Über den Bilderzyklus: Nordhorn | Neue Blicke auf Stadtansichten bis 1914 mit Entgegnungen
Eine Stadt ist mehr als eine urbane Agglomeration. Eine Stadt ist eine Idee, eine Schablone für Vorstellungen, die über das reine Sosein hinausgeht. Besonders prägnant für diese Idee, die zu einem Bild der Stadt führt, ist ein kollektives Vergangenheitsbewusstsein, das sich aus überkommenen Bildern ergibt. Historische Bilder dokumentieren das Gestern, veranschaulichen Wandlungsprozesse, erklären die Gewordenheit oder kritisieren die Bezugslosigkeiten. Gemein ist allen Erklärungsansätzen, dass die öffentlichen Bilder als Dokumente städtischer Vergangenheit weder objektiv noch wertfrei sind. Vor hundert Jahren stellten sie im Wesentlichen Pittoreskes, scheinbar Markantes, Besonderes oder Typisches dar.

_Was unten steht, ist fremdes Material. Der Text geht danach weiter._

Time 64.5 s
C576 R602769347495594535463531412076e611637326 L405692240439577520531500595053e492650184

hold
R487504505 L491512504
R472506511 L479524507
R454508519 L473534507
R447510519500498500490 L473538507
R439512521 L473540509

Bei den erhaltenen Bildern Nordhorns bis 1918 handelt es sich nahezu ausschließlich um Abbildungen, die derzeit als Postkarten angefertigt wurden. Darüber hinaus existieren lediglich Stiche vom Kloster Frenswegen und von der Alten Kirche am Markt, die das vorfotografische Nordhorn abbilden. Recherchen im Museum für Stadtgeschichte ergaben, dass die Ansichten auf zumeist repräsentative Bauwerke ausgerichtet waren, die aus dem Alltäglichen herausragten, weil sie entweder damals als modern oder als ortstypisch gesehen wurden. Ein stattliches Geschäftsgebäude in der Hauptstraße, das Hotel Koopmann in der Bahnhofstraße, das alte Postamt und das neuere alte Rathaus präsentierten sich seinerzeit den Fotografen positiv besetzt als moderne und städtisch geprägte Gebäude, die als architektonisches Äquivalent zum aufkommenden wirtschaftlichen Erfolg der Textilindustrie verstanden werden können und damit imagebildend wirkten.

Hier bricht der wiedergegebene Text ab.